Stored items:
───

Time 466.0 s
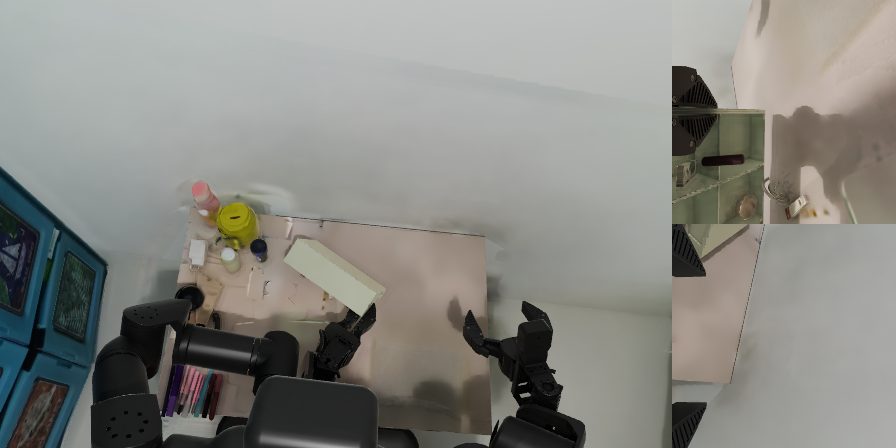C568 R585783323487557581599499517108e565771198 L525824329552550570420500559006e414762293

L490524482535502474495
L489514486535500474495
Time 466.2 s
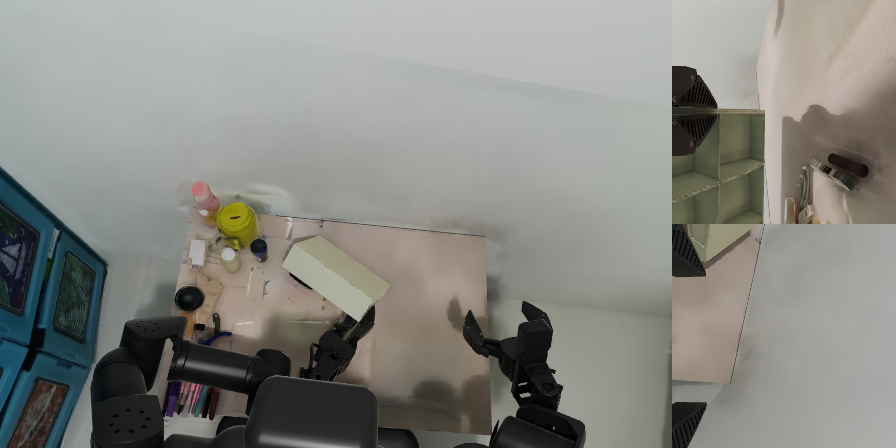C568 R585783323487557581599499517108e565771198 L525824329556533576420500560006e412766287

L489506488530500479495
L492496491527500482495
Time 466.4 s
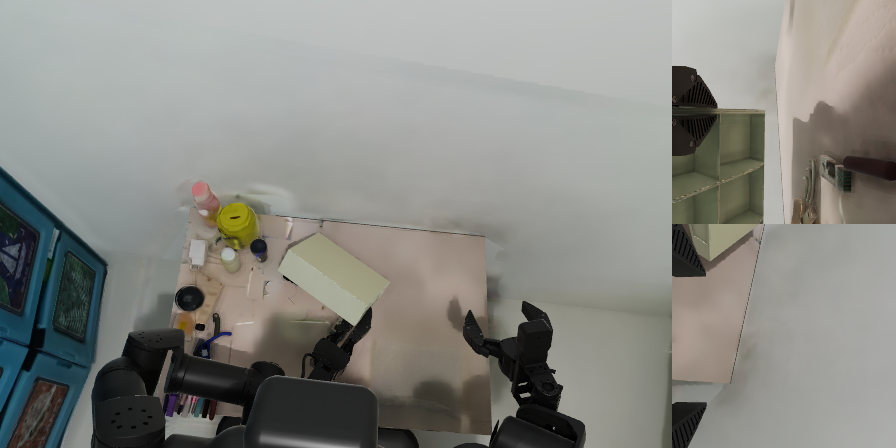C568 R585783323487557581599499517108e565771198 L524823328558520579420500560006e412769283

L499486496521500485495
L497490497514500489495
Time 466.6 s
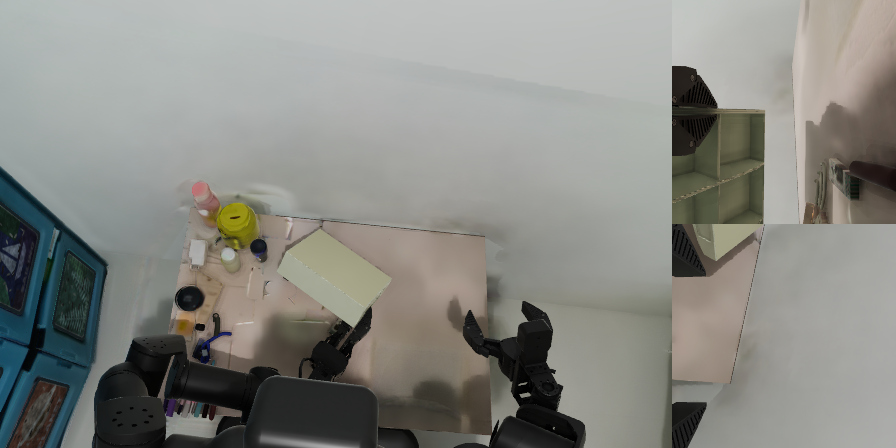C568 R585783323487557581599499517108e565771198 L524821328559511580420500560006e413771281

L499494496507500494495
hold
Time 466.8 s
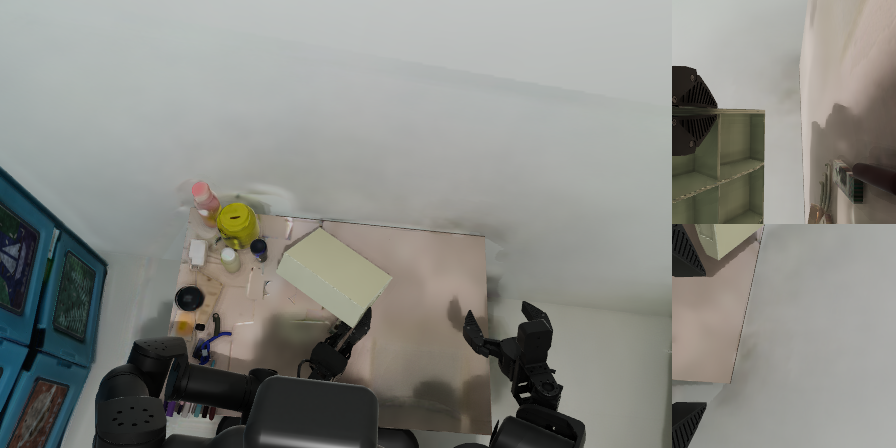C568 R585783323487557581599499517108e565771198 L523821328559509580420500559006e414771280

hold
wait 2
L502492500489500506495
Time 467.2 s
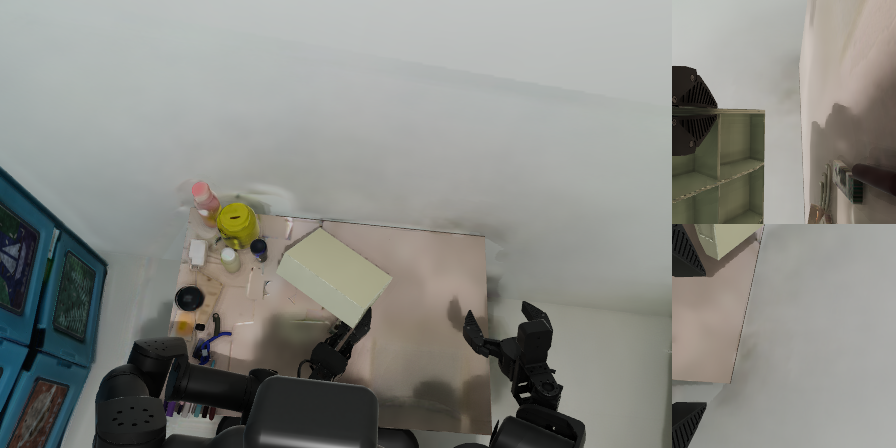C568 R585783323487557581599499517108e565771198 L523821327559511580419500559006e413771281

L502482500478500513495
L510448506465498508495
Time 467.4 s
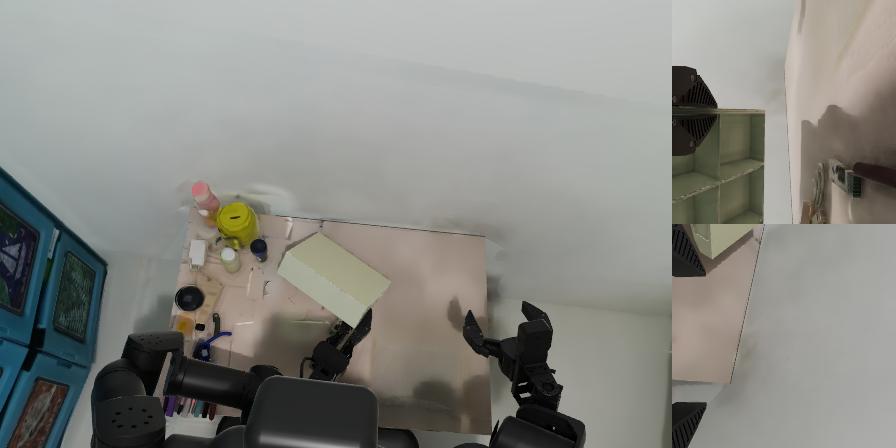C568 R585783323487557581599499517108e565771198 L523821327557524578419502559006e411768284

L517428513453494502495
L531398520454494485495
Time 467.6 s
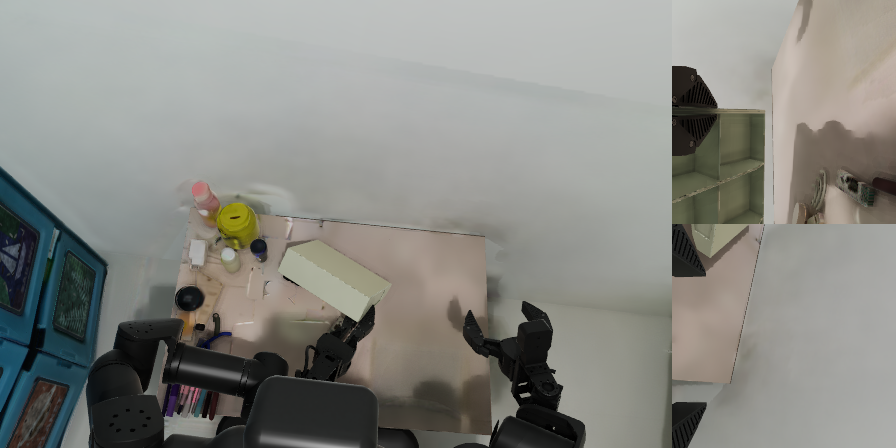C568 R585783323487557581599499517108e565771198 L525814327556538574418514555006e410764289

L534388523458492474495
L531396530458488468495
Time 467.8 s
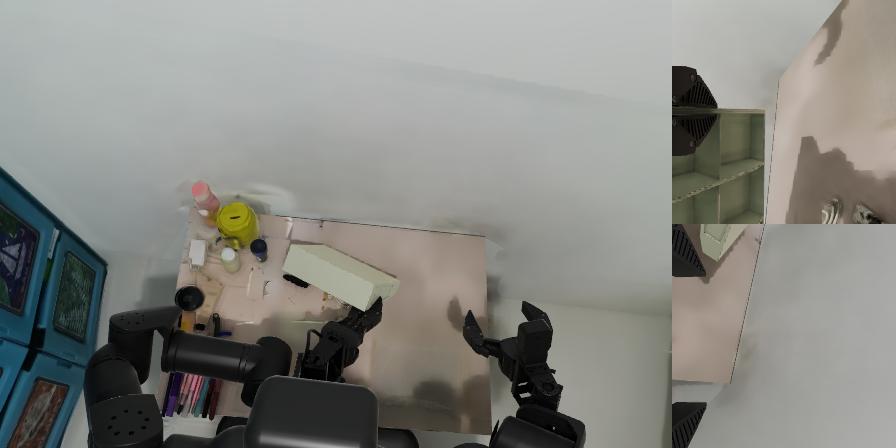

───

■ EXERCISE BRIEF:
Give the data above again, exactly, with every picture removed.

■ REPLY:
Time 466.0 s
C568 R585783323487557581599499517108e565771198 L525824329552550570420500559006e414762293

L490524482535502474495
L489514486535500474495
Time 466.2 s
C568 R585783323487557581599499517108e565771198 L525824329556533576420500560006e412766287

L489506488530500479495
L492496491527500482495
Time 466.4 s
C568 R585783323487557581599499517108e565771198 L524823328558520579420500560006e412769283

L499486496521500485495
L497490497514500489495
Time 466.6 s
C568 R585783323487557581599499517108e565771198 L524821328559511580420500560006e413771281

L499494496507500494495
hold
Time 466.8 s
C568 R585783323487557581599499517108e565771198 L523821328559509580420500559006e414771280

hold
wait 2
L502492500489500506495
Time 467.2 s
C568 R585783323487557581599499517108e565771198 L523821327559511580419500559006e413771281

L502482500478500513495
L510448506465498508495
Time 467.4 s
C568 R585783323487557581599499517108e565771198 L523821327557524578419502559006e411768284

L517428513453494502495
L531398520454494485495
Time 467.6 s
C568 R585783323487557581599499517108e565771198 L525814327556538574418514555006e410764289

L534388523458492474495
L531396530458488468495
Time 467.8 s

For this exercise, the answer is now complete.